The solubility of an ionic compound in a solution which already contains one of the ions in that compound is reduced. This is the common ion effect.

Consider the following.

PbCl₂(s) Pb²⁺(aq) + 2 Cl^–(aq)

If we add some NaCl (or any other soluble chloride) we cause a stress on the equilibrium ([Cl^–] increases). LP states that the equilibrium will shift to the left to try to use up the extra chloride, i.e., more ppt will form.

Example

What is the solubility of PbCl₂ in 1.00 M HCl?

                     PbCl2(s)  Pb2+(aq) + 2 Cl–(aq)
I                                     0         1.00
C x dissolves (x=solubility)          +x        +2x
E                                     x         1.00 + 2x

K_sp = [Pb²⁺][Cl^–]² = 1.7×10 ^–5.

  x (1.00 + 2x)² = 1.7×10 ^–5.

Now let's use the small K approximation to simplify this and avoid using the quadratic equation to solve this. Since K is small, we assume x is small with respect to the initial amounts. Thus we assume that 1.00 + 2x can be approximated by just 1.00. Thus...

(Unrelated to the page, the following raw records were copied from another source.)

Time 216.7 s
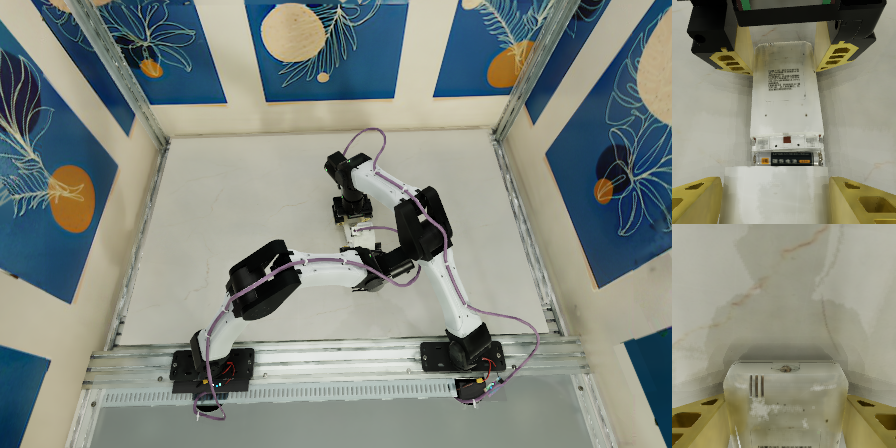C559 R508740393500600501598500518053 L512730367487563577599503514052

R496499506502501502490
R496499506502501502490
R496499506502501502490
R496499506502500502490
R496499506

  x (1.00 M)² =  1.7×10 ^–5.

  x = 1.7×10 ^–5 M.

If no HCl or any other chloride had been present we would have determined the solubility to be 1.6×10^–2M. The solubility is significantly reduced due to common ion effect.

The common ion effect is a very useful way to deliberately reduce the solubility of slightly soluble ions. Consider Radon Ra⁺⁺(aq). This radioactive ion can be separated out of a mixture by adding an anion which will precipitate out with it such as the sulfate ion.

RaSO₄ (s) Ra²⁺(aq) + SO₄^2–(aq)    K_sp = [Ra²⁺][SO₄^2–] = 3.6 × 10^–11.

solubility of RaSO₄ in pure water is (3.6 × 10^–11)^1/2 or 6.0×10^–6M.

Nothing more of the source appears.